Even though Eyes Wide Shut was named by dozens of critics as the best film to come out that year, in terms of Kubrick’s work, it is the most under-appreciated gem in his entire filmography. Just a quick glance at ratings of other various films by the director on the website Rotten Tomatoes shows movies like 1960’s Spartacus at 90% and 1964’s Dr. Strangelove at a 100% across-the-board freshness rating. Several of his films are routinely mentioned in some of the most esteemed critics’ greatest ever lists, the National Film Registry has selected many of Kubrick’s works to be preserved by the archive; he won one Oscar from the numerous nominations for that award, as well as nods for BAFTA, and the Golden Globes. And while Eyes Wide Shut garnered great reviews from many critics, it has a low (for Kubrick) 77% rating, and didn’t get much love from the American film awards, save for a Golden Globe nomination for Best Original Score.

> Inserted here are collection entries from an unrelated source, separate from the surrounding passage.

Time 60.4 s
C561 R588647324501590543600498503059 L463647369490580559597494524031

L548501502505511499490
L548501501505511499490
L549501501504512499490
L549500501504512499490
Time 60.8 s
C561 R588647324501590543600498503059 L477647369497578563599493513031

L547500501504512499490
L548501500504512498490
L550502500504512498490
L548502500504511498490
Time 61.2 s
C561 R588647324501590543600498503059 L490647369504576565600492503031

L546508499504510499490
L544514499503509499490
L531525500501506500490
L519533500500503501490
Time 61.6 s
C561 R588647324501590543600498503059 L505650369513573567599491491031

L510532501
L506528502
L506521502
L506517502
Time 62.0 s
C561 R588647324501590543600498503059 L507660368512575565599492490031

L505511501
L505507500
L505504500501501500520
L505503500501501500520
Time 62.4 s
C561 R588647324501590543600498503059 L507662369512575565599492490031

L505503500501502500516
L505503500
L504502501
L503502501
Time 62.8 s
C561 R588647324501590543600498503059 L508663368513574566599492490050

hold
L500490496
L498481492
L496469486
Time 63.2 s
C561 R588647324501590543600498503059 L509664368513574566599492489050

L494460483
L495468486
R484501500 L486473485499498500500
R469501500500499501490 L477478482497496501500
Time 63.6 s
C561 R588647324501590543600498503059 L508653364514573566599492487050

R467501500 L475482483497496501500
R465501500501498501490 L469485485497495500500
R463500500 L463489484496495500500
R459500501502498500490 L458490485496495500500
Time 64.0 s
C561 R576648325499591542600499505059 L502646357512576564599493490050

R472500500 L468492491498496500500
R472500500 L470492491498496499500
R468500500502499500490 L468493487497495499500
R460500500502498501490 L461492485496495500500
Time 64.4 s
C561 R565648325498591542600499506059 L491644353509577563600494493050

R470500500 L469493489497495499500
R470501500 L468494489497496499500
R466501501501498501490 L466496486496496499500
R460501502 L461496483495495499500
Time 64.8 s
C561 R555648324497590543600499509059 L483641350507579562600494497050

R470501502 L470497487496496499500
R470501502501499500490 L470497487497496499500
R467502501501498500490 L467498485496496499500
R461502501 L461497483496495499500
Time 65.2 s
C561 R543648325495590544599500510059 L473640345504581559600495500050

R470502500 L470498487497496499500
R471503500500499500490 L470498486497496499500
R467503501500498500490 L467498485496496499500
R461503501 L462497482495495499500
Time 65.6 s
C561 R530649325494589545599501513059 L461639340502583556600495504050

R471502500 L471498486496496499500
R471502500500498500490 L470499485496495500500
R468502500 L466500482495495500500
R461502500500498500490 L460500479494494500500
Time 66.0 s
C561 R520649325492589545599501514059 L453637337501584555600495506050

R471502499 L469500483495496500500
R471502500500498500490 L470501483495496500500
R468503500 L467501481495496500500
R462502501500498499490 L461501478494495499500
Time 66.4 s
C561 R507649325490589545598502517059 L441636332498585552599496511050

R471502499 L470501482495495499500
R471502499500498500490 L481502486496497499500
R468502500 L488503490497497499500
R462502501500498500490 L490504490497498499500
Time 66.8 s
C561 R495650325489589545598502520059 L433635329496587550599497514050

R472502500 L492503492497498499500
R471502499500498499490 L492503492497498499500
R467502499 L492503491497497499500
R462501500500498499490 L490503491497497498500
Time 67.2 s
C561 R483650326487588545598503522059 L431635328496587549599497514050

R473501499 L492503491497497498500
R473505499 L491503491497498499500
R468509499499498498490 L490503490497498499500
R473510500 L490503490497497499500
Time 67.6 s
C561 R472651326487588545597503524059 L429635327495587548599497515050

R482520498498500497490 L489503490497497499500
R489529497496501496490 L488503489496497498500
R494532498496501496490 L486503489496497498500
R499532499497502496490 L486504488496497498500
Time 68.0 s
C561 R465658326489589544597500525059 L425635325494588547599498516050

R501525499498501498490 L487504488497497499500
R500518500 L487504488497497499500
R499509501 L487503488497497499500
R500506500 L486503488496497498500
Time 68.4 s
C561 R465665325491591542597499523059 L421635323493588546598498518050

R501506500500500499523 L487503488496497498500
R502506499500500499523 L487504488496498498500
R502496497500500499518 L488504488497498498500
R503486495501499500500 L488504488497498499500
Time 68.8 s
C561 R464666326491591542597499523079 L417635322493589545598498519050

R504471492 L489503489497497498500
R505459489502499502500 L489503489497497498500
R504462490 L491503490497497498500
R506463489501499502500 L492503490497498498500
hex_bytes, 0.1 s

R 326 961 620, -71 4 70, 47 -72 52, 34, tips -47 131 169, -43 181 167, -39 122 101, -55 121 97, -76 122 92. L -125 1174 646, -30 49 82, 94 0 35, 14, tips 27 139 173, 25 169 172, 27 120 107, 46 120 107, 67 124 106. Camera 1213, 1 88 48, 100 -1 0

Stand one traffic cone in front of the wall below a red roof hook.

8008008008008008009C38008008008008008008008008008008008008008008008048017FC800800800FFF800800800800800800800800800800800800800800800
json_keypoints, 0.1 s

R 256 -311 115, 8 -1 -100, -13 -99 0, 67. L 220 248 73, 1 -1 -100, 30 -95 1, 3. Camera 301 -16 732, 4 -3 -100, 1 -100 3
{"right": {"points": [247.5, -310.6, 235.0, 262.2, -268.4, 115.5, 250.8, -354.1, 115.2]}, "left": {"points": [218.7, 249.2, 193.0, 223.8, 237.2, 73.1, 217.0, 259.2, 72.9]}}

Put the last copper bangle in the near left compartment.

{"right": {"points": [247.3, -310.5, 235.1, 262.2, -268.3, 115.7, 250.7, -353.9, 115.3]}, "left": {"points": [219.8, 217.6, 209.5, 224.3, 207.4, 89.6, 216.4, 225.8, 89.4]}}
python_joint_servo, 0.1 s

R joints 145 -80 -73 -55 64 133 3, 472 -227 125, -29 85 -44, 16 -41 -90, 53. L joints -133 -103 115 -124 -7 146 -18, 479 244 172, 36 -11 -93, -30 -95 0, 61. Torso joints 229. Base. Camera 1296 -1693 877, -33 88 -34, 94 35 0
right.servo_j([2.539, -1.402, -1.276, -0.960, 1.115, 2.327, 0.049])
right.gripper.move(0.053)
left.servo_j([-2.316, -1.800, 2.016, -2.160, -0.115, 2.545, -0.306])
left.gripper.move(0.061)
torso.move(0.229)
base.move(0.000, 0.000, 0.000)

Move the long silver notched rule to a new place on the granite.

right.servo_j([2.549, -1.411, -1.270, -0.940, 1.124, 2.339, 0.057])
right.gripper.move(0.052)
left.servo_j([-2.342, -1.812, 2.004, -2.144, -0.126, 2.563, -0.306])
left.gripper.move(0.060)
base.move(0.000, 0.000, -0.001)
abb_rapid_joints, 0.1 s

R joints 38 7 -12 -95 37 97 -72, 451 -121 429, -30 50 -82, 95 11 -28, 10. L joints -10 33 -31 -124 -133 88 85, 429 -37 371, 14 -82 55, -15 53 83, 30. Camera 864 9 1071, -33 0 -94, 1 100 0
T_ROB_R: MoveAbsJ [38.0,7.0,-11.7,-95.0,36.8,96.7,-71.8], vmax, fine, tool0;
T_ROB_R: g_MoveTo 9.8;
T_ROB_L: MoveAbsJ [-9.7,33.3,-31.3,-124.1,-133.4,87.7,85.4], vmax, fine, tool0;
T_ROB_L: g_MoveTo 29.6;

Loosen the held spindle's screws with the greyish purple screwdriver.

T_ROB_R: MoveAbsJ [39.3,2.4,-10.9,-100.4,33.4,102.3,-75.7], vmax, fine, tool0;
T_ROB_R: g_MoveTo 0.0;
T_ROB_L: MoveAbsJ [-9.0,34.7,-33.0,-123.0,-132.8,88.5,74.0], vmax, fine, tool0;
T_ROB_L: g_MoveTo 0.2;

If you happen to be one of those people who saw the film upon its release and fell in with the 23% that didn’t particularly like Kubrick’s final work, the IFC showcase is a chance to give his most underrated film a second glance. A good primer before seeing Tom Cruise and Nicole Kidman’s marriage woes manifest on screen (the couple would divorce in real life two years later) would be the 1926 novella the film is based on, Arthur Schnitzler’s Dream Story. While there are a few glaring differences between Schnitzler’s work and the film it inspired, Eyes Wide Shut can be appreciated even more when you see how Kubrick was able to easily transform the story’s turn-of-the-century Vienna into late-20th-century New York City. And nearly 15 years after its release, the film has not only aged into a classic, but is still as haunting and beautiful as it was when it first came out in 1999.